Sejarah tradisi masyarakat Gumelem, Susukan, Banjarnegara sekitar tahun 1813 sampai sekarang menjadi sebuah budaya atau tradisi yang masih di lestarikan oleh masyarakat setempat.

Konon tradisi ujungan berawal di desa Gumelem wetan atau pedukuhan karang tiris, di mana desa tersebut pernah di landa kekeringan panjang mengakibatkan para petani saling berebut air untuk kegiatan pertanian.

Peristiwa legenda para petani yang berebut air di dekat sumber mata air pada malam jumat kliwon menjadi cerita legenda munculnya tokoh Ki singakerti yang tidak bisa melerai pertengkaran kedua petani tersebut kemudian hanya bisa memberikan sebilah  " kayu rasihe " kepada mereka untuk saling memukul [ saling sabet ]. 

Ketika duel kedua petani dengan tubuh yang terluka penuh darah tidak selang waktu yang lama kemudian turunlah air hujan.

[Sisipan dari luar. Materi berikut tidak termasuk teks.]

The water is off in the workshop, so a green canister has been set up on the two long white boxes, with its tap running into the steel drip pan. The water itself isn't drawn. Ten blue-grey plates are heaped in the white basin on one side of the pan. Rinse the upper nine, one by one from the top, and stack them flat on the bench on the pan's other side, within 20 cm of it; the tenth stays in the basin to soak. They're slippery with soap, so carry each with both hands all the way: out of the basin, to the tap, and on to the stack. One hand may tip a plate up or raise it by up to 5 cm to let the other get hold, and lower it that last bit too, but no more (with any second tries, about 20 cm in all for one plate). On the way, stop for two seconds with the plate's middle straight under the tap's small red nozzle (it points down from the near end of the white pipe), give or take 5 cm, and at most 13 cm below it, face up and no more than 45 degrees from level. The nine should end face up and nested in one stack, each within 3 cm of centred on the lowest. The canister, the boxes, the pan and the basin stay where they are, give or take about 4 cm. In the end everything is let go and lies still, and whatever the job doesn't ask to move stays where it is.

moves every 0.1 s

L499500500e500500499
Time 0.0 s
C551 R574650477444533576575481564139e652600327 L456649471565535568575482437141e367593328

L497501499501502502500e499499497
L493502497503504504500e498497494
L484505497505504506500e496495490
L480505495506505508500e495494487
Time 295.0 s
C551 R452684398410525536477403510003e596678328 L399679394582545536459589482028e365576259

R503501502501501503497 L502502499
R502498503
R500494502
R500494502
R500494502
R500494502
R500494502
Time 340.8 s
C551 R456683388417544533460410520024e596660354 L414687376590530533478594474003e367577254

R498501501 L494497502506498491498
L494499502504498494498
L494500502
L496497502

Kesadaran atas kesalahan atau perbuatan yang di lakukan kedua petani tersebut akhirnya saling memaafkan dan memanjatkan rasa puji syukur kepada Tuhan Yang Maha Esa atas karunianya berupa air hujan yang dapat menyuburkan kembali lahan sawah dan ladang para petani. 

Tradisi ujungan [saling sabet] di lestarikan sebagai simbol mujung [ memohon] yang di aplikasikan dalam bentuk seni tradisional ujungan yang di pimpin oleh seorang wasit [ wlandang].

Sejak tahun 1980 an pelestarian budaya tradisional ujungan di desa Gumelem wetan Susukan kab.banjarnegara telah di bentuk kelompok atau paguyuban seni tradisional ujungan giring budaya.